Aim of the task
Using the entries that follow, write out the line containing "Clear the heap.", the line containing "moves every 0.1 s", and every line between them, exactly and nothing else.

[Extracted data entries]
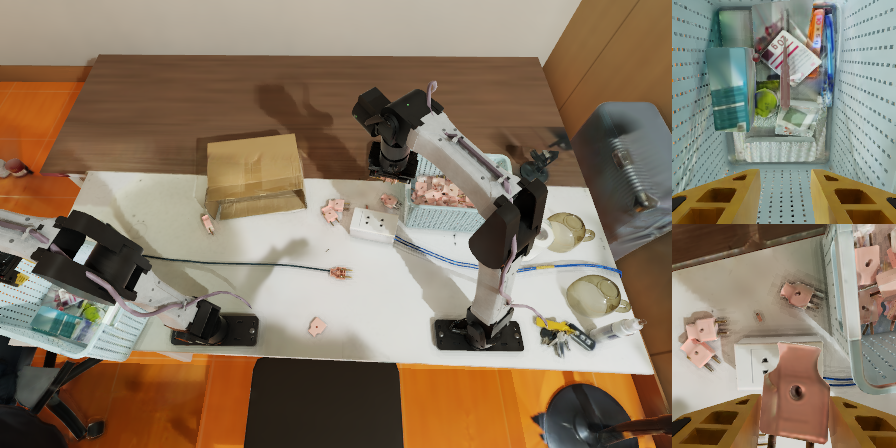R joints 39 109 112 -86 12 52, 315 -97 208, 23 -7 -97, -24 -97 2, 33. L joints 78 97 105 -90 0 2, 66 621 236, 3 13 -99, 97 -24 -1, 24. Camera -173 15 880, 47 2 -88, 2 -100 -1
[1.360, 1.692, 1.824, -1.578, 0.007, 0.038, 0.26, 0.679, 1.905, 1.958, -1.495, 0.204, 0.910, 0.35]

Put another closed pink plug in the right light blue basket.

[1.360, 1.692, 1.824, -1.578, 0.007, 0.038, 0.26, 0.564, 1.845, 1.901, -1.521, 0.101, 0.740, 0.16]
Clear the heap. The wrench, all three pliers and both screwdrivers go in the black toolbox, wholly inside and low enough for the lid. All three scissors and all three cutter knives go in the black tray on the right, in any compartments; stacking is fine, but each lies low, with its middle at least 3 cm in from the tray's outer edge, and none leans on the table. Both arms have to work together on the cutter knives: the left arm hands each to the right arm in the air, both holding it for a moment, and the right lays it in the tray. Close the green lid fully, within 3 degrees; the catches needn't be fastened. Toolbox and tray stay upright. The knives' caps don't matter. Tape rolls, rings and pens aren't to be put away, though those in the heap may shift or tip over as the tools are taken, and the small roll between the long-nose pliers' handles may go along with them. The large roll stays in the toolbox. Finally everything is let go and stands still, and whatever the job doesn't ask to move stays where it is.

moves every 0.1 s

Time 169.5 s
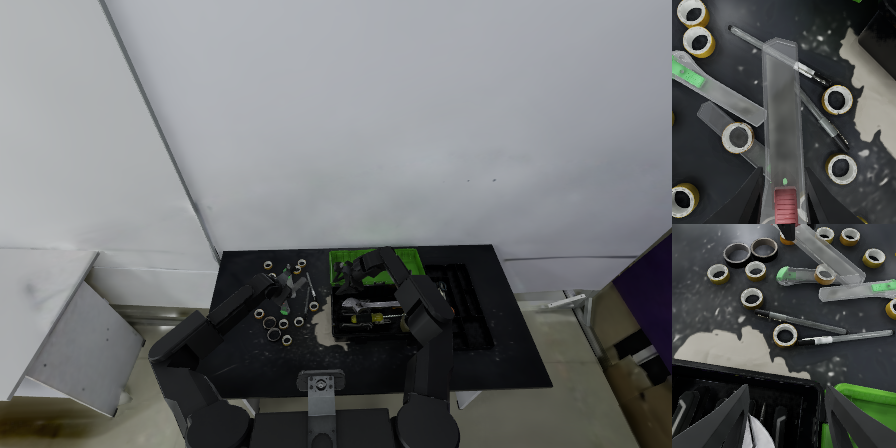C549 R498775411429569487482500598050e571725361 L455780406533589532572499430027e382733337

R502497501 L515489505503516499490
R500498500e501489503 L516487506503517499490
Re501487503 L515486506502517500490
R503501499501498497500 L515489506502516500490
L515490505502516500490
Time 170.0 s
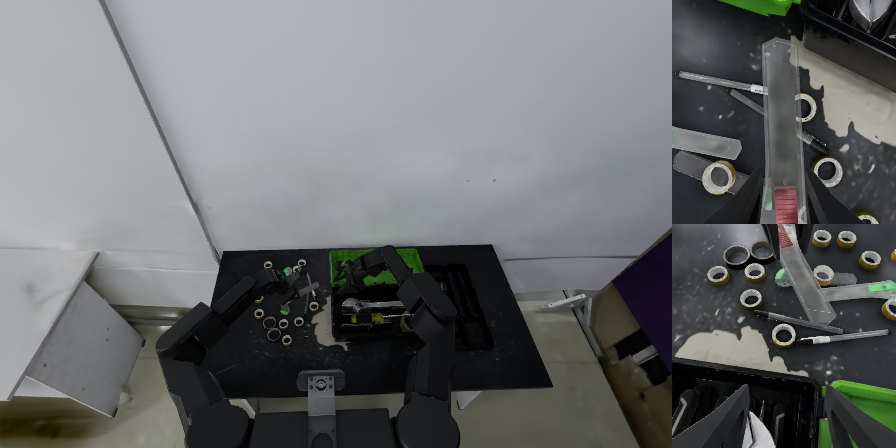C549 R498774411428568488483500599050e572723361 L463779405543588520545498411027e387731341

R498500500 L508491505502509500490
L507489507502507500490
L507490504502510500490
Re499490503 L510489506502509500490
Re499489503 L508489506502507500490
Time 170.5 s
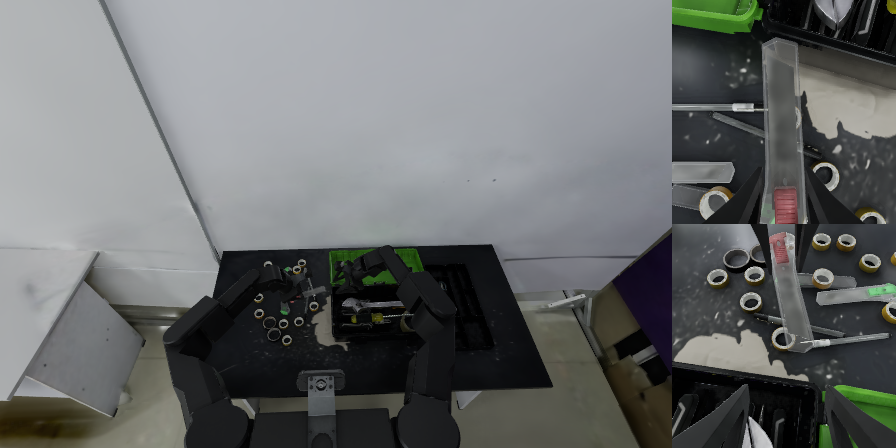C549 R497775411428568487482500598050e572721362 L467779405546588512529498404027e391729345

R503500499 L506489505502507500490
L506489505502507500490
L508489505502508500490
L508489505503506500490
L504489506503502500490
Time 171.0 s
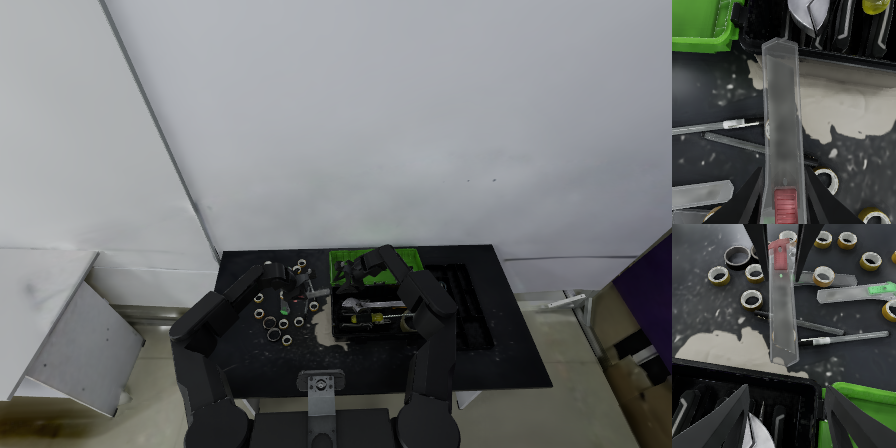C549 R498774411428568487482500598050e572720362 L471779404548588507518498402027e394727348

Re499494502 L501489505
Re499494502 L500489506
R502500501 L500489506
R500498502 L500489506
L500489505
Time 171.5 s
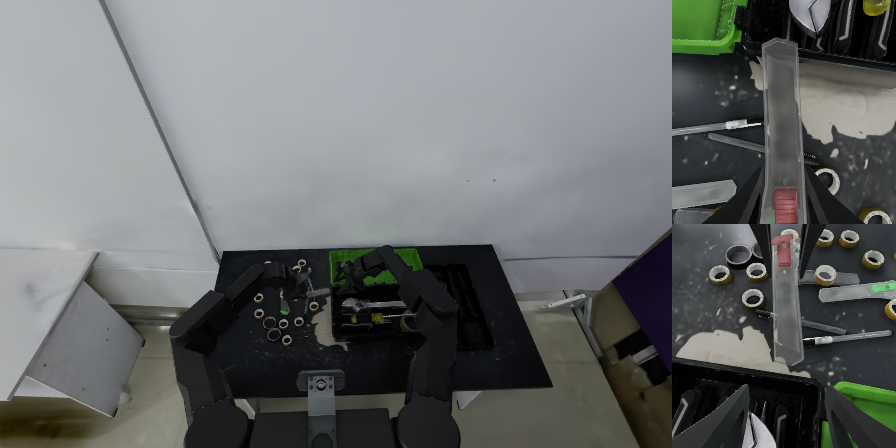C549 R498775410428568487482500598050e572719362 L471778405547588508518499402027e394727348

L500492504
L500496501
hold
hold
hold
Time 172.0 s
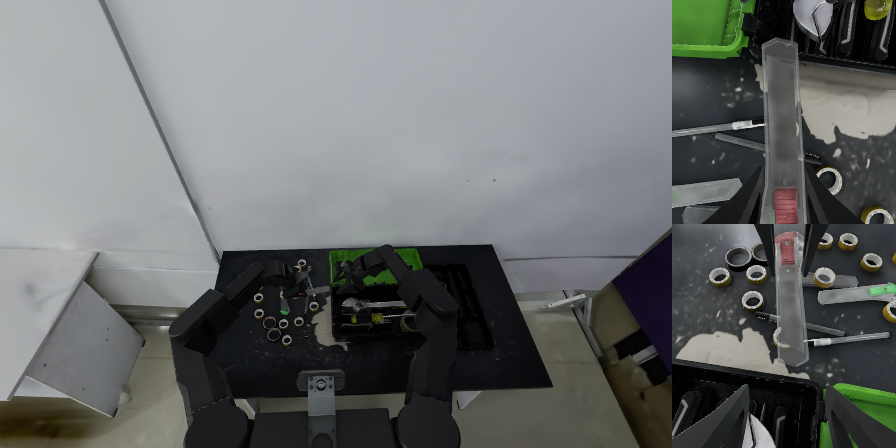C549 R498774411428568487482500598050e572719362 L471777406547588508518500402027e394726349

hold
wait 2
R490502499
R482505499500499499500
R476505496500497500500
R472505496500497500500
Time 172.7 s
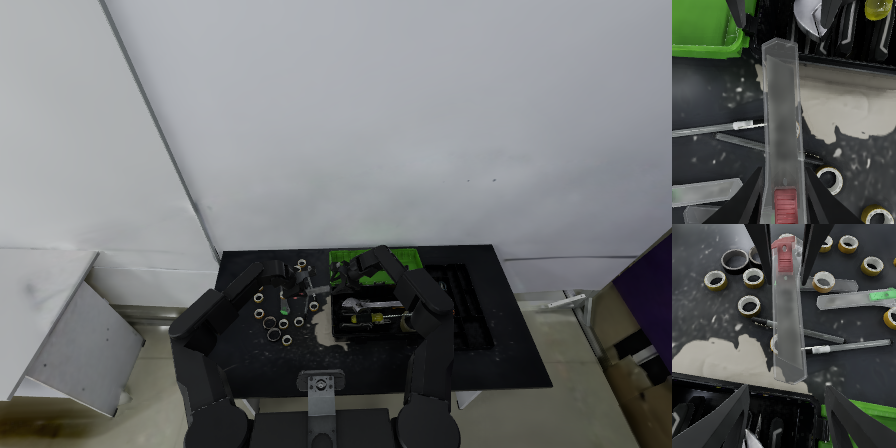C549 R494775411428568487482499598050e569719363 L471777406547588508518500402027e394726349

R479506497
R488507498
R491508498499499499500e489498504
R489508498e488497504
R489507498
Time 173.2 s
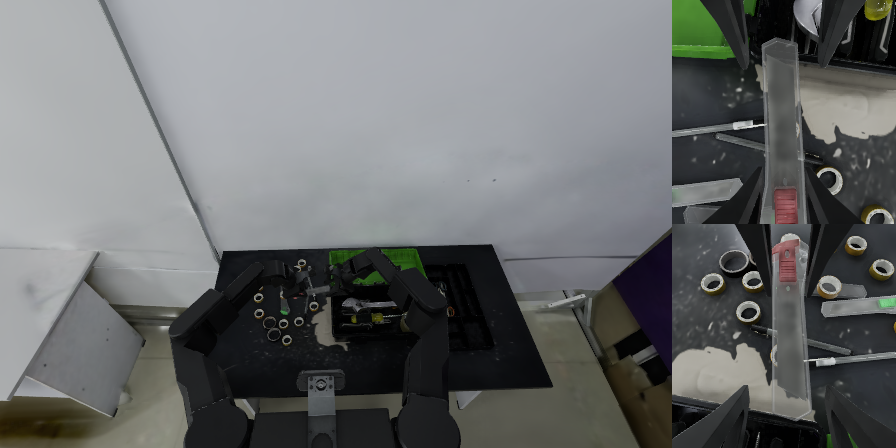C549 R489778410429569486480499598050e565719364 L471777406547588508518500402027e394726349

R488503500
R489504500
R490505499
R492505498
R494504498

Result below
Clear the heap. The wrench, all three pliers and both screwdrivers go in the black toolbox, wholly inside and low enough for the lid. All three scissors and all three cutter knives go in the black tray on the right, in any compartments; stacking is fine, but each lies low, with its middle at least 3 cm in from the tray's outer edge, and none leans on the table. Both arms have to work together on the cutter knives: the left arm hands each to the right arm in the air, both holding it for a moment, and the right lays it in the tray. Close the green lid fully, within 3 degrees; the catches needn't be fastened. Toolbox and tray stay upright. The knives' caps don't matter. Tape rolls, rings and pens aren't to be put away, though those in the heap may shift or tip over as the tools are taken, and the small roll between the long-nose pliers' handles may go along with them. The large roll stays in the toolbox. Finally everything is let go and stands still, and whatever the job doesn't ask to move stays where it is.

moves every 0.1 s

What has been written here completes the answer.